Allowing arbitrary types for a function's argument and return type

[Adam D. Ruppe via Digitalmars-d-learn]

On Thursday, 22 October 2015 at 13:53:33 UTC, pineapple wrote:
> import std.concurrency;
> Generator!int sequence(int i){
>     return new Generator!int({
>         yield(i);
>         while(i > 1){
>             yield(i = (i % 2) ? (i * 3 + 1) : (i >> 1));
>         }
>     });
> }
>
> Which can be used like so:
>
> import std.stdio;
> void main(){
>     foreach(i; sequence(11)){
>         writeln(i);
>     }
> }
>
> And now I'd like to make one more improvement, but this I 
> haven't been able to figure out. What if I wanted the argument 
> and output types to be longs instead of ints?
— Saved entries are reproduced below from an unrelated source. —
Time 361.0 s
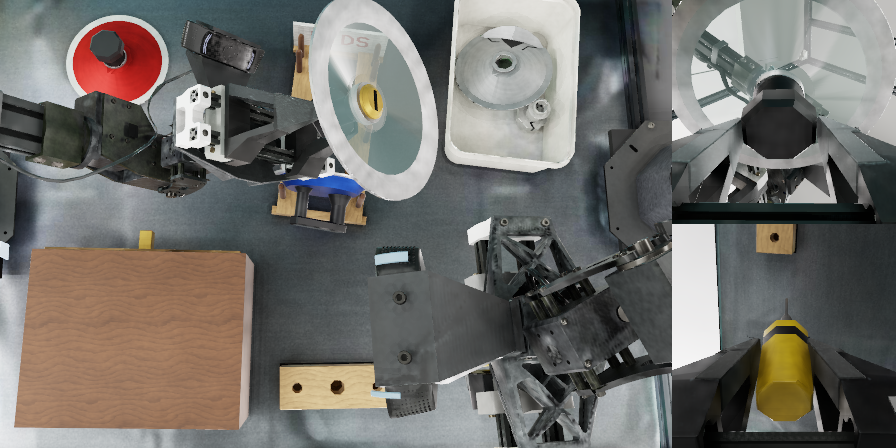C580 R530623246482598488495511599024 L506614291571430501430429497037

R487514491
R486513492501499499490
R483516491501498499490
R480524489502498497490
D's templates are easy (you actually used one in there, the 
Generator is one!)

Try this:

import std.concurrency;
Generator!T sequence(T)(T i){
     return new Generator!T({
         yield(i);
         while(i > 1){
             yield(i = (i % 2) ? (i * 3 + 1) : (i >> 1));
         }
     });
}


The first set of args, `(T)`, are the template arguments. You can 
then use hat anywhere in teh function as a type placeholder.


Now, when you call it, it can automatically deduce the types:

      foreach(i; sequence(11)){ // still works, uses int
      foreach(i; sequence(11L)){ // also works, uses long now

Or you can tell your own args explicitly:

      foreach(i; sequence!long(11)){ // uses long



The pattern is name!(template, args, ...)(regular, args...)

The ! introduces template arguments. If there is just one simple 
argument - one consisting of a single word - you can leaves the 
parenthesis out.